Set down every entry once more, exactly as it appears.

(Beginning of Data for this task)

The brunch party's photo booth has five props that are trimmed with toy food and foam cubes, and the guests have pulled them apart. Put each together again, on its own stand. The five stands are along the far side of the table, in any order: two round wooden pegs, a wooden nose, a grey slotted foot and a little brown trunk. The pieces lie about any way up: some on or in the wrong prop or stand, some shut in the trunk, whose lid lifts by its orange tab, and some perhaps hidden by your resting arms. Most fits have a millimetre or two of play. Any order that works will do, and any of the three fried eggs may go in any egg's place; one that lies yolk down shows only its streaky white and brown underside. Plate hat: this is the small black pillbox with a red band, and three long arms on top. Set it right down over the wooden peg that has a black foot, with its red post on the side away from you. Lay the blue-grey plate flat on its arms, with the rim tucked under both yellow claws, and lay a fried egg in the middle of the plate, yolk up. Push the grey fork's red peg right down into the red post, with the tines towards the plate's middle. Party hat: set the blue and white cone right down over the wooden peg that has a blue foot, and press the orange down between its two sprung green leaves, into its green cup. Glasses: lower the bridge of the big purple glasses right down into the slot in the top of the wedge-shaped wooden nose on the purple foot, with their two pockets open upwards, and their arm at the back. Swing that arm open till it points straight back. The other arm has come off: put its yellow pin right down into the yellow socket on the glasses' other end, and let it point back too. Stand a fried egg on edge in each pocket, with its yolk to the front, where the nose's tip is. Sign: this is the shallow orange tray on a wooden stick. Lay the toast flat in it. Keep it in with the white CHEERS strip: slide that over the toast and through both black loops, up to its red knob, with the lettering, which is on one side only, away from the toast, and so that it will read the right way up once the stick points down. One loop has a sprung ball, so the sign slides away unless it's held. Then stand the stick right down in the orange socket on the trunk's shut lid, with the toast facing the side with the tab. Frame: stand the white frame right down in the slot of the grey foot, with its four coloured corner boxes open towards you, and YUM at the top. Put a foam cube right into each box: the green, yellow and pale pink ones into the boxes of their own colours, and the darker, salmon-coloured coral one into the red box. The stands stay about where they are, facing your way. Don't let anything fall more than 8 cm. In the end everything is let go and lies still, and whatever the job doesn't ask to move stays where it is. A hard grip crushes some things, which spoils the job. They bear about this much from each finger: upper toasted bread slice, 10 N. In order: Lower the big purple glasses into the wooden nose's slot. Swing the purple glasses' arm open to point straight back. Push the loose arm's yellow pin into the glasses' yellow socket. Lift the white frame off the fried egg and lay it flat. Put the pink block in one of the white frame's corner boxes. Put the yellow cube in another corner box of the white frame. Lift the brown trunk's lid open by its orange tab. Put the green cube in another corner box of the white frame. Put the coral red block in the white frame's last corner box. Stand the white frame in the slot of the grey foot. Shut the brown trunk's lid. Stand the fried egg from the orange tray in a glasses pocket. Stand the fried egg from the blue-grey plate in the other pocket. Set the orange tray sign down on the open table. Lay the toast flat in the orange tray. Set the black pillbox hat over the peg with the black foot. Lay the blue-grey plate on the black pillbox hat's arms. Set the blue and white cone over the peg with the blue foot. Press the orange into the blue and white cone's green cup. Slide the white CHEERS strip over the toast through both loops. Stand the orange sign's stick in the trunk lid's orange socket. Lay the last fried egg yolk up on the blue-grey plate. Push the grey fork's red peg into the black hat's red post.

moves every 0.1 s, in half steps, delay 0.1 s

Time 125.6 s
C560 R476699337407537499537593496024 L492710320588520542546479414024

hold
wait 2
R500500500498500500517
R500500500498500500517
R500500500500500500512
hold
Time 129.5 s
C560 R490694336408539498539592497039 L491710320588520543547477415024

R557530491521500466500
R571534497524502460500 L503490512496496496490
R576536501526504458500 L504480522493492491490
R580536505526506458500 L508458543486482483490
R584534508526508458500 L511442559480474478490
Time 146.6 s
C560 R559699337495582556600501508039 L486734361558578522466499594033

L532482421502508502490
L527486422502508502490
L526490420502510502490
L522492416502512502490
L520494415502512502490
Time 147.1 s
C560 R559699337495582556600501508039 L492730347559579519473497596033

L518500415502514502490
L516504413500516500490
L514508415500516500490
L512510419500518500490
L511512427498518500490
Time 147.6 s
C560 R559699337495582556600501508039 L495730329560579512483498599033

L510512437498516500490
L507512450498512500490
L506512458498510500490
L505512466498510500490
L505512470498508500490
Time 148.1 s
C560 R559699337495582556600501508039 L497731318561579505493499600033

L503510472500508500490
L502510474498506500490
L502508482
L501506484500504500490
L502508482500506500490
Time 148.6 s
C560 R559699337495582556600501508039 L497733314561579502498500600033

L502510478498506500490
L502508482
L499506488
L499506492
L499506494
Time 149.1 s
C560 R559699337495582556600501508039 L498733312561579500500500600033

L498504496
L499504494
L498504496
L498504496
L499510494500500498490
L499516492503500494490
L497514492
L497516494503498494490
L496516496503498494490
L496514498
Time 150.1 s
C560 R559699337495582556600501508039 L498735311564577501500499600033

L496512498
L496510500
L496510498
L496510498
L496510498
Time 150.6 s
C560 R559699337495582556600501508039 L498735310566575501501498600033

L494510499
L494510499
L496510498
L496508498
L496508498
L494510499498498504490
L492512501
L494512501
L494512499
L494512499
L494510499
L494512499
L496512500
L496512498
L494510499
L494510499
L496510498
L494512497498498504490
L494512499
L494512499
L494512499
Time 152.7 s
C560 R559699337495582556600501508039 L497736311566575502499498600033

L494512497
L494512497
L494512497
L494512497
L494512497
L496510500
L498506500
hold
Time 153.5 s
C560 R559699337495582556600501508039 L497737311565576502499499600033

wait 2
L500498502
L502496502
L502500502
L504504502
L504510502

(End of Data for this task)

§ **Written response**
The brunch party's photo booth has five props that are trimmed with toy food and foam cubes, and the guests have pulled them apart. Put each together again, on its own stand. The five stands are along the far side of the table, in any order: two round wooden pegs, a wooden nose, a grey slotted foot and a little brown trunk. The pieces lie about any way up: some on or in the wrong prop or stand, some shut in the trunk, whose lid lifts by its orange tab, and some perhaps hidden by your resting arms. Most fits have a millimetre or two of play. Any order that works will do, and any of the three fried eggs may go in any egg's place; one that lies yolk down shows only its streaky white and brown underside. Plate hat: this is the small black pillbox with a red band, and three long arms on top. Set it right down over the wooden peg that has a black foot, with its red post on the side away from you. Lay the blue-grey plate flat on its arms, with the rim tucked under both yellow claws, and lay a fried egg in the middle of the plate, yolk up. Push the grey fork's red peg right down into the red post, with the tines towards the plate's middle. Party hat: set the blue and white cone right down over the wooden peg that has a blue foot, and press the orange down between its two sprung green leaves, into its green cup. Glasses: lower the bridge of the big purple glasses right down into the slot in the top of the wedge-shaped wooden nose on the purple foot, with their two pockets open upwards, and their arm at the back. Swing that arm open till it points straight back. The other arm has come off: put its yellow pin right down into the yellow socket on the glasses' other end, and let it point back too. Stand a fried egg on edge in each pocket, with its yolk to the front, where the nose's tip is. Sign: this is the shallow orange tray on a wooden stick. Lay the toast flat in it. Keep it in with the white CHEERS strip: slide that over the toast and through both black loops, up to its red knob, with the lettering, which is on one side only, away from the toast, and so that it will read the right way up once the stick points down. One loop has a sprung ball, so the sign slides away unless it's held. Then stand the stick right down in the orange socket on the trunk's shut lid, with the toast facing the side with the tab. Frame: stand the white frame right down in the slot of the grey foot, with its four coloured corner boxes open towards you, and YUM at the top. Put a foam cube right into each box: the green, yellow and pale pink ones into the boxes of their own colours, and the darker, salmon-coloured coral one into the red box. The stands stay about where they are, facing your way. Don't let anything fall more than 8 cm. In the end everything is let go and lies still, and whatever the job doesn't ask to move stays where it is. A hard grip crushes some things, which spoils the job. They bear about this much from each finger: upper toasted bread slice, 10 N. In order: Lower the big purple glasses into the wooden nose's slot. Swing the purple glasses' arm open to point straight back. Push the loose arm's yellow pin into the glasses' yellow socket. Lift the white frame off the fried egg and lay it flat. Put the pink block in one of the white frame's corner boxes. Put the yellow cube in another corner box of the white frame. Lift the brown trunk's lid open by its orange tab. Put the green cube in another corner box of the white frame. Put the coral red block in the white frame's last corner box. Stand the white frame in the slot of the grey foot. Shut the brown trunk's lid. Stand the fried egg from the orange tray in a glasses pocket. Stand the fried egg from the blue-grey plate in the other pocket. Set the orange tray sign down on the open table. Lay the toast flat in the orange tray. Set the black pillbox hat over the peg with the black foot. Lay the blue-grey plate on the black pillbox hat's arms. Set the blue and white cone over the peg with the blue foot. Press the orange into the blue and white cone's green cup. Slide the white CHEERS strip over the toast through both loops. Stand the orange sign's stick in the trunk lid's orange socket. Lay the last fried egg yolk up on the blue-grey plate. Push the grey fork's red peg into the black hat's red post.

moves every 0.1 s, in half steps, delay 0.1 s

Time 125.6 s
C560 R476699337407537499537593496024 L492710320588520542546479414024

hold
wait 2
R500500500498500500517
R500500500498500500517
R500500500500500500512
hold
Time 129.5 s
C560 R490694336408539498539592497039 L491710320588520543547477415024

R557530491521500466500
R571534497524502460500 L503490512496496496490
R576536501526504458500 L504480522493492491490
R580536505526506458500 L508458543486482483490
R584534508526508458500 L511442559480474478490
Time 146.6 s
C560 R559699337495582556600501508039 L486734361558578522466499594033

L532482421502508502490
L527486422502508502490
L526490420502510502490
L522492416502512502490
L520494415502512502490
Time 147.1 s
C560 R559699337495582556600501508039 L492730347559579519473497596033

L518500415502514502490
L516504413500516500490
L514508415500516500490
L512510419500518500490
L511512427498518500490
Time 147.6 s
C560 R559699337495582556600501508039 L495730329560579512483498599033

L510512437498516500490
L507512450498512500490
L506512458498510500490
L505512466498510500490
L505512470498508500490
Time 148.1 s
C560 R559699337495582556600501508039 L497731318561579505493499600033

L503510472500508500490
L502510474498506500490
L502508482
L501506484500504500490
L502508482500506500490
Time 148.6 s
C560 R559699337495582556600501508039 L497733314561579502498500600033

L502510478498506500490
L502508482
L499506488
L499506492
L499506494
Time 149.1 s
C560 R559699337495582556600501508039 L498733312561579500500500600033

L498504496
L499504494
L498504496
L498504496
L499510494500500498490
L499516492503500494490
L497514492
L497516494503498494490
L496516496503498494490
L496514498
Time 150.1 s
C560 R559699337495582556600501508039 L498735311564577501500499600033

L496512498
L496510500
L496510498
L496510498
L496510498
Time 150.6 s
C560 R559699337495582556600501508039 L498735310566575501501498600033

L494510499
L494510499
L496510498
L496508498
L496508498
L494510499498498504490
L492512501
L494512501
L494512499
L494512499
L494510499
L494512499
L496512500
L496512498
L494510499
L494510499
L496510498
L494512497498498504490
L494512499
L494512499
L494512499
Time 152.7 s
C560 R559699337495582556600501508039 L497736311566575502499498600033

L494512497
L494512497
L494512497
L494512497
L494512497
L496510500
L498506500
hold
Time 153.5 s
C560 R559699337495582556600501508039 L497737311565576502499499600033

wait 2
L500498502
L502496502
L502500502
L504504502
L504510502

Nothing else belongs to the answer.